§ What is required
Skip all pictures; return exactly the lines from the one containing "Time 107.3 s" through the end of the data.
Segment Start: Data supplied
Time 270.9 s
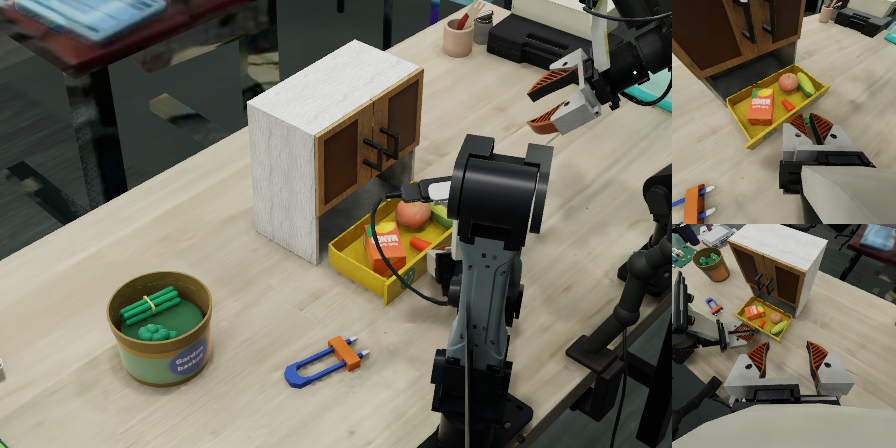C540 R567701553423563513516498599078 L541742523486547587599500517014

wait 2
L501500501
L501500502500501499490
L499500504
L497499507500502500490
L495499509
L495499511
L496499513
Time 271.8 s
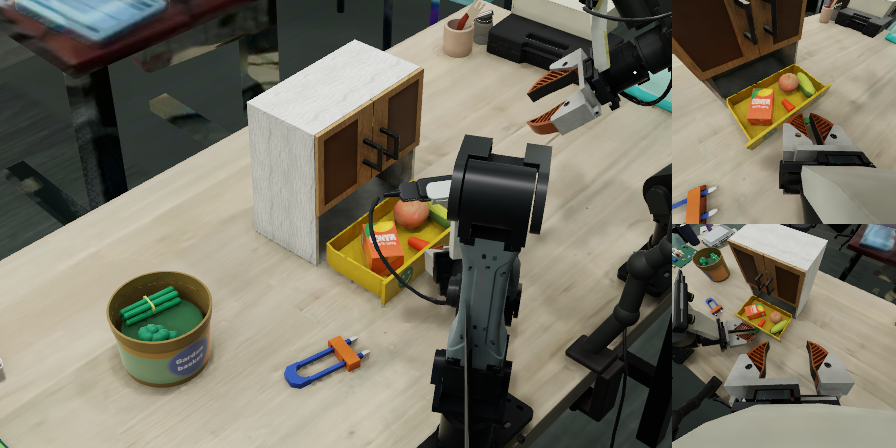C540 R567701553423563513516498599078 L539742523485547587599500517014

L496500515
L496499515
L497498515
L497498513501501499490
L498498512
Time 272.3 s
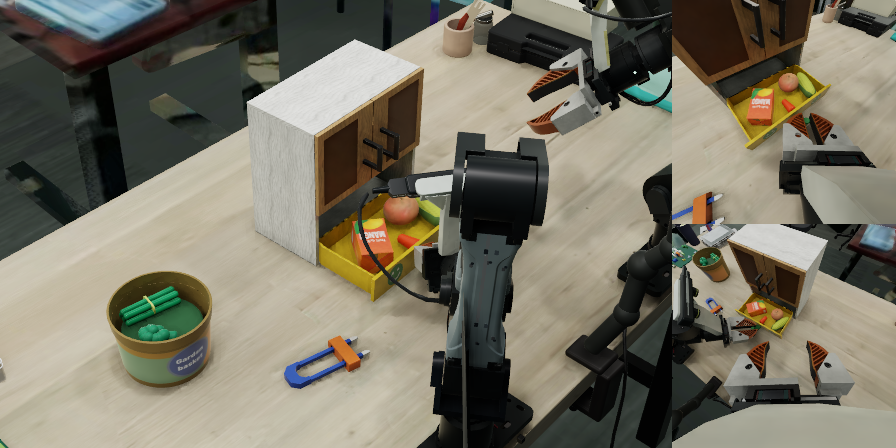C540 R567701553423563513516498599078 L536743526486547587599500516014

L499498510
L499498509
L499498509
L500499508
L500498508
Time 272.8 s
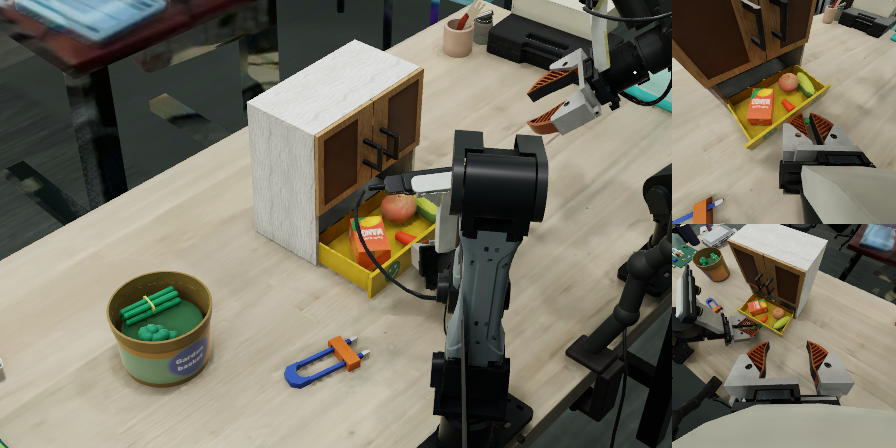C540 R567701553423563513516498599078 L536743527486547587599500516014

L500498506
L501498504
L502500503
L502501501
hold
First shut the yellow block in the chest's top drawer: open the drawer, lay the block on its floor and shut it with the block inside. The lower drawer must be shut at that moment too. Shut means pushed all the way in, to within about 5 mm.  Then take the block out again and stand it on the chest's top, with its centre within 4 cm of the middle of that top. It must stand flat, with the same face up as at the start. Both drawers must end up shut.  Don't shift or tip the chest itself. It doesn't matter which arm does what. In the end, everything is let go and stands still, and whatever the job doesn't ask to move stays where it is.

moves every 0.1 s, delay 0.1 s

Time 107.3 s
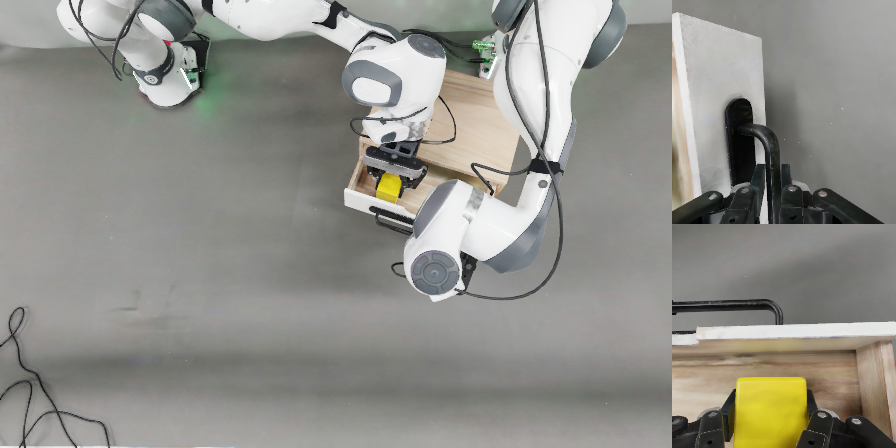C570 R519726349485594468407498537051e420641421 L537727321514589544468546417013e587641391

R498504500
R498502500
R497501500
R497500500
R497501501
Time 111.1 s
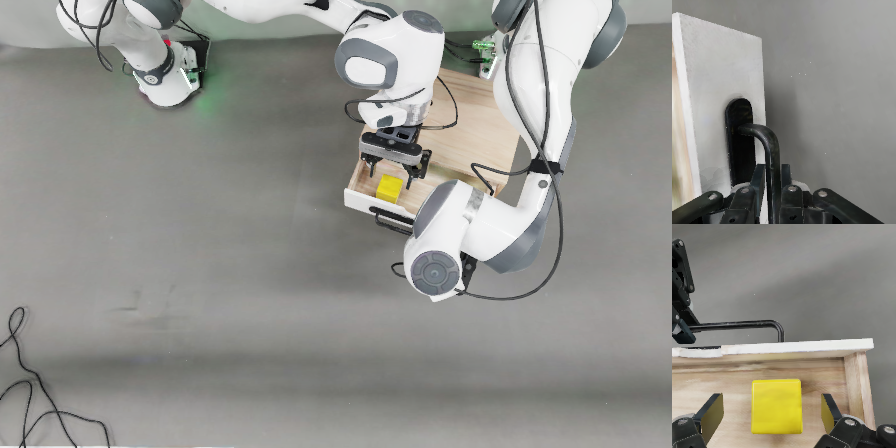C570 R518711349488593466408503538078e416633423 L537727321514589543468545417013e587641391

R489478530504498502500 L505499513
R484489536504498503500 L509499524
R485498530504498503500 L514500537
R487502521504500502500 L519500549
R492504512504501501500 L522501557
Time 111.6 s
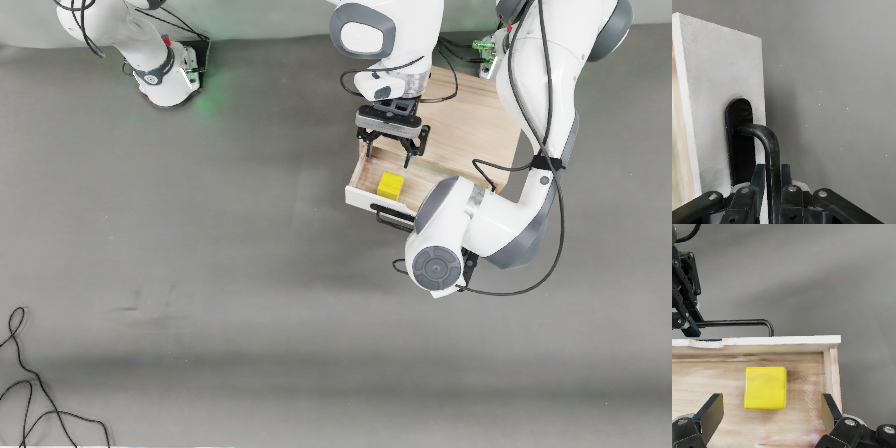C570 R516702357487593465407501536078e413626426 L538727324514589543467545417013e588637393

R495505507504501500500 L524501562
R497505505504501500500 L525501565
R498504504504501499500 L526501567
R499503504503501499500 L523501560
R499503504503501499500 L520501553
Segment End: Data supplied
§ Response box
Time 107.3 s
C570 R519726349485594468407498537051e420641421 L537727321514589544468546417013e587641391

R498504500
R498502500
R497501500
R497500500
R497501501
Time 111.1 s
C570 R518711349488593466408503538078e416633423 L537727321514589543468545417013e587641391

R489478530504498502500 L505499513
R484489536504498503500 L509499524
R485498530504498503500 L514500537
R487502521504500502500 L519500549
R492504512504501501500 L522501557
Time 111.6 s
C570 R516702357487593465407501536078e413626426 L538727324514589543467545417013e588637393

R495505507504501500500 L524501562
R497505505504501500500 L525501565
R498504504504501499500 L526501567
R499503504503501499500 L523501560
R499503504503501499500 L520501553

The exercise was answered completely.